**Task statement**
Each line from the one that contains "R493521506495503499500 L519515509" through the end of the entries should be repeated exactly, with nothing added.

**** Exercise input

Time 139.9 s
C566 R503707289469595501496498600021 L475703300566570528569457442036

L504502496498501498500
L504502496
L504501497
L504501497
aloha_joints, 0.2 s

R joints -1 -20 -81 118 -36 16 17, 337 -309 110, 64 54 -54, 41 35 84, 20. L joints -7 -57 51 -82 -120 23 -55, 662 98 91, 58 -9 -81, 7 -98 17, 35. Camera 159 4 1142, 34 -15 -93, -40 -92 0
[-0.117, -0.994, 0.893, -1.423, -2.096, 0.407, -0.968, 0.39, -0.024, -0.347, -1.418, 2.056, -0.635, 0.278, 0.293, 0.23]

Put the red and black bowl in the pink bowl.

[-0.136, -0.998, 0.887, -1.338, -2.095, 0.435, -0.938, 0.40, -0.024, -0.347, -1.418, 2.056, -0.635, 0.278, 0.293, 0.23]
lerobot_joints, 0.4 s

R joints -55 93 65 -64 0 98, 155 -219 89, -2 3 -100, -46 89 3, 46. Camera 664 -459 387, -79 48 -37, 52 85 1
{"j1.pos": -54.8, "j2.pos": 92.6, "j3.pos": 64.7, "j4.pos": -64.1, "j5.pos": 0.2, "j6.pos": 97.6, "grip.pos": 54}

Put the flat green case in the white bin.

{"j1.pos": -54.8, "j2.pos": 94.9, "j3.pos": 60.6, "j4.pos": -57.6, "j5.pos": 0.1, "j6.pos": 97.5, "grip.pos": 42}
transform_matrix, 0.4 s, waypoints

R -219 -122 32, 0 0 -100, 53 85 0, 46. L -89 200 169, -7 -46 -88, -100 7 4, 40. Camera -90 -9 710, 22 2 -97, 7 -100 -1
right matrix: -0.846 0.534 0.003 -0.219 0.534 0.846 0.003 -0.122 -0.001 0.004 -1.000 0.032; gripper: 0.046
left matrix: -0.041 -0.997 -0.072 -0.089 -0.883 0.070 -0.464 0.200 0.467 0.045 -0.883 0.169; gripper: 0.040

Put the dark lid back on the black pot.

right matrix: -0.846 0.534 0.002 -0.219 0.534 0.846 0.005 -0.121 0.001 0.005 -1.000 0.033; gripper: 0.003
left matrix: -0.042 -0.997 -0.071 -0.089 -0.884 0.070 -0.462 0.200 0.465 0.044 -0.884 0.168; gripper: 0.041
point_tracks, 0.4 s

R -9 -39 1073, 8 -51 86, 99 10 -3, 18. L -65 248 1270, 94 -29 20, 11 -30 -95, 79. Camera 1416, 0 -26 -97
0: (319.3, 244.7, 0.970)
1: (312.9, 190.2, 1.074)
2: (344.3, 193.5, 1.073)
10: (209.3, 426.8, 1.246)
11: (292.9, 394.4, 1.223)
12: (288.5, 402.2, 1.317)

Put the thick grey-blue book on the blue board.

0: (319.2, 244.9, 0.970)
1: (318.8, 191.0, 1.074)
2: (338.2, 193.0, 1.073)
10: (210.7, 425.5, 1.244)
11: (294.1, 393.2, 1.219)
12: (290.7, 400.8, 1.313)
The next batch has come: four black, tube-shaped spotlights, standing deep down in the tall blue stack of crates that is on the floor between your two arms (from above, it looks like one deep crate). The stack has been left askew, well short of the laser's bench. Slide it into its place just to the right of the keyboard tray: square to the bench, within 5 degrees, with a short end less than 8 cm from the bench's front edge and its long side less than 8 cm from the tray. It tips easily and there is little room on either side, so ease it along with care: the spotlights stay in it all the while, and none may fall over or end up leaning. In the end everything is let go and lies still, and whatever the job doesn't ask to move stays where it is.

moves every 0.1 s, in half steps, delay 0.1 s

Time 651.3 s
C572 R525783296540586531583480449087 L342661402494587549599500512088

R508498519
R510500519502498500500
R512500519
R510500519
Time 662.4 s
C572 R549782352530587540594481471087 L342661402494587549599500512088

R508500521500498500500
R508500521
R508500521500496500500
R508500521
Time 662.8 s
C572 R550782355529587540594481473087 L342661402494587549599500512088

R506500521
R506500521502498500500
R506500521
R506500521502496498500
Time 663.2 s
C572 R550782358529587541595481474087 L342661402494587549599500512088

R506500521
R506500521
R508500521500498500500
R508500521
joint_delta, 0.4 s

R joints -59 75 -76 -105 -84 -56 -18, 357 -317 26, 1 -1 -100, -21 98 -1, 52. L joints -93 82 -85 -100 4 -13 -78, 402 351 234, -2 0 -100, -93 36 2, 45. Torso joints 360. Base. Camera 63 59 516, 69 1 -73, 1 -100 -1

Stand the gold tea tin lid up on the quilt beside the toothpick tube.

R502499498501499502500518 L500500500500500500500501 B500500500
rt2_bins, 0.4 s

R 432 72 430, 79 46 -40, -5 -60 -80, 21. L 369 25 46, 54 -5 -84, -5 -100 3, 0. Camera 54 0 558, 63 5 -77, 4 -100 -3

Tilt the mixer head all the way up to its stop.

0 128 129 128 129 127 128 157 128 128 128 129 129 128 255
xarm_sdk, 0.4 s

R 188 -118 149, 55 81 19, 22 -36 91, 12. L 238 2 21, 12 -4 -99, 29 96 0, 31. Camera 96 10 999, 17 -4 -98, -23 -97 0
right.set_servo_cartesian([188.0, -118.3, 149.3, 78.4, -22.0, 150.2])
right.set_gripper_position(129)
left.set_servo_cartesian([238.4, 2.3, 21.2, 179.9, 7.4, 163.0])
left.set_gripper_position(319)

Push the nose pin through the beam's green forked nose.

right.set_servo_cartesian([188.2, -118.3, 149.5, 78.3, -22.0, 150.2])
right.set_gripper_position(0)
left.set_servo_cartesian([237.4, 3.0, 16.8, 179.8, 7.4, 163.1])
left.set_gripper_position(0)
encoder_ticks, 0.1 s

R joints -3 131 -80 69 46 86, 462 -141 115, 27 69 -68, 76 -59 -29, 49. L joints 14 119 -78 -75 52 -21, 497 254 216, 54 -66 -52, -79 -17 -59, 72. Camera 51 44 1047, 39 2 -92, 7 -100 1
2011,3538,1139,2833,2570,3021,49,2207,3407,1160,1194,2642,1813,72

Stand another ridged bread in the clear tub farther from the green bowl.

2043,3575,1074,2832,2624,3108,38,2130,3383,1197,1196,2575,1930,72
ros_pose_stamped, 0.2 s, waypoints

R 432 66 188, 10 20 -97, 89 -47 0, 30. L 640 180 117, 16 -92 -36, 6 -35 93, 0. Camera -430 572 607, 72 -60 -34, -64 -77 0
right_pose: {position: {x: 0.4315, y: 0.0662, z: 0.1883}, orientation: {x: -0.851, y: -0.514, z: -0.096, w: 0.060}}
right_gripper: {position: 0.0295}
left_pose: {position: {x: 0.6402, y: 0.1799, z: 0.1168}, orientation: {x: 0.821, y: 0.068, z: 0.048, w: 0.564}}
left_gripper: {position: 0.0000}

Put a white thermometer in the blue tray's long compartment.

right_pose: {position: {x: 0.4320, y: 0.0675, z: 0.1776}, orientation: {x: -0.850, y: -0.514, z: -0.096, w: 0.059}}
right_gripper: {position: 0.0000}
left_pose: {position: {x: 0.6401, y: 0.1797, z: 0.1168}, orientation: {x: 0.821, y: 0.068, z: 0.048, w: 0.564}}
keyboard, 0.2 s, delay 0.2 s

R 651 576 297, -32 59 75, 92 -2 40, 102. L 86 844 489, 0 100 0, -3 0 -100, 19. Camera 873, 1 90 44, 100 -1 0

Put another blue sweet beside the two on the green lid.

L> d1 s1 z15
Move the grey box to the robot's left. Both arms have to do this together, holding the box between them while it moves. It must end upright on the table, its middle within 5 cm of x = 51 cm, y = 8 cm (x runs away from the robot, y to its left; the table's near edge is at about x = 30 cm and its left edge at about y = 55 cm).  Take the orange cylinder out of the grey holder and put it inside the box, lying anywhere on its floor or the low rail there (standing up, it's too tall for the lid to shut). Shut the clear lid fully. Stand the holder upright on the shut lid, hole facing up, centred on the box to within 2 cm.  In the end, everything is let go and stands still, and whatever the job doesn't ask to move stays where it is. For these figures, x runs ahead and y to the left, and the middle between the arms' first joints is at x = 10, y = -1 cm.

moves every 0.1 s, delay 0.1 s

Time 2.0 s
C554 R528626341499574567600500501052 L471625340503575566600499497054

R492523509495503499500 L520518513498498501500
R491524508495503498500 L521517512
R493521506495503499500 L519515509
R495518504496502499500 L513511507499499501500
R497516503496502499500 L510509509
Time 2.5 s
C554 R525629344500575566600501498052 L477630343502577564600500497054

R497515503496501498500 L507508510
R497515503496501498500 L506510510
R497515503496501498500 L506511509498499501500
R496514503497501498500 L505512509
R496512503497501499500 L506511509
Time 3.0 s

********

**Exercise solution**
R493521506495503499500 L519515509
R495518504496502499500 L513511507499499501500
R497516503496502499500 L510509509
Time 2.5 s
C554 R525629344500575566600501498052 L477630343502577564600500497054

R497515503496501498500 L507508510
R497515503496501498500 L506510510
R497515503496501498500 L506511509498499501500
R496514503497501498500 L505512509
R496512503497501499500 L506511509
Time 3.0 s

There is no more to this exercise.